The monetary policy review comes as governments worldwide continue efforts to shore up the banking system, with South Korea pledging to guarantee US$100 billion in bank debts and supply lenders with US$30 billion. Helping underpin the kiwi, Finance Minister Michael Cullen said the government was cautiously investigating whether to extend its deposit guarantee scheme to cover wholesale deposits, matching Australia.

"The big focus this week will be the Reserve Bank of New Zealand decision on Thursday," said Danica Hampton, currency strategist at the Bank of New Zealand. "Market pricing is consistent with the RBNZ cutting 100 basis points this week."

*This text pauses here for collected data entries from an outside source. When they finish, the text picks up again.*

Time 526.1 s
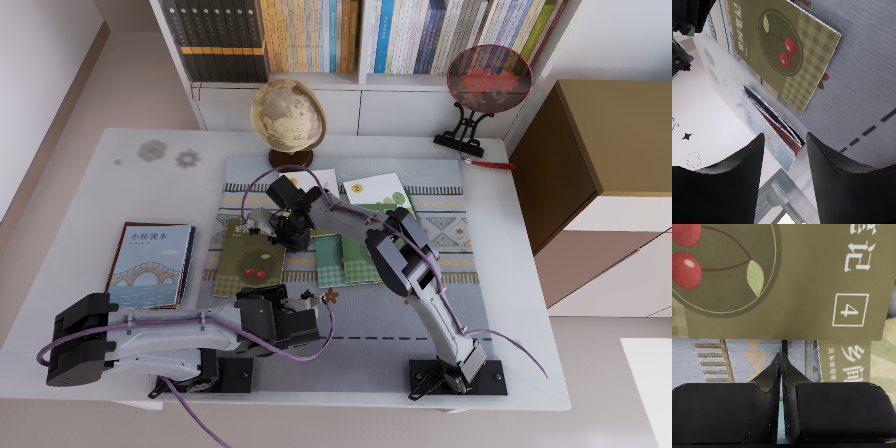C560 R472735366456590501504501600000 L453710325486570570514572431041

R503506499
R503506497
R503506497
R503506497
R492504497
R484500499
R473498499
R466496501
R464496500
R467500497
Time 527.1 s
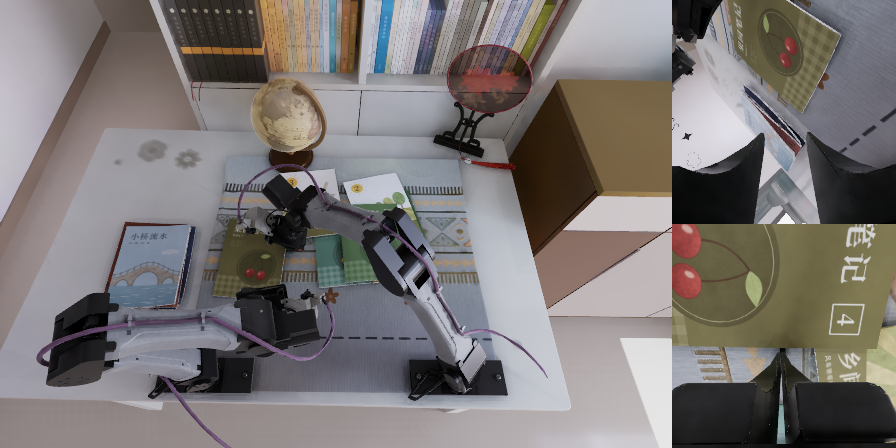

The New Zealand dollar rose to 61.50 US cents from 61.17 cents and 62.37 yen from 62.18 on Friday. It fell to 88.18 Australian cents from 88.76. Michael Gordon, market economist at Westpac Banking Corp., said the kiwi will likely trade between 60.5 and 62.5 US cents today.

Lower interest rates diminish the appeal of the local currency to investors seeking higher-yielding assets, such as investors who borrow in yen. Japan's 10-year government bonds yield 1.57% while New Zealand's was recently at 5.93%.

Westpac is forecasting third-quarter inflation accelerated to 5.2%, reflecting rising food prices and a weaker currency, which drives up the cost of imports, Gordon said. The figures are released tomorrow.

Gordon said the central bank will cut rates regardless of inflation figures because "there's an economic case for a large cut anyway."

The New Zealand government may be moving closer to matching Australia's bank deposit scheme by guaranteeing wholesale deposits between banks, Hampton said.

Wholesale deposit guarantees, giving banks confidence to lend to one another, have become the "world standard price of entry" to combined efforts to restore confidence in the financial system, Gordon said.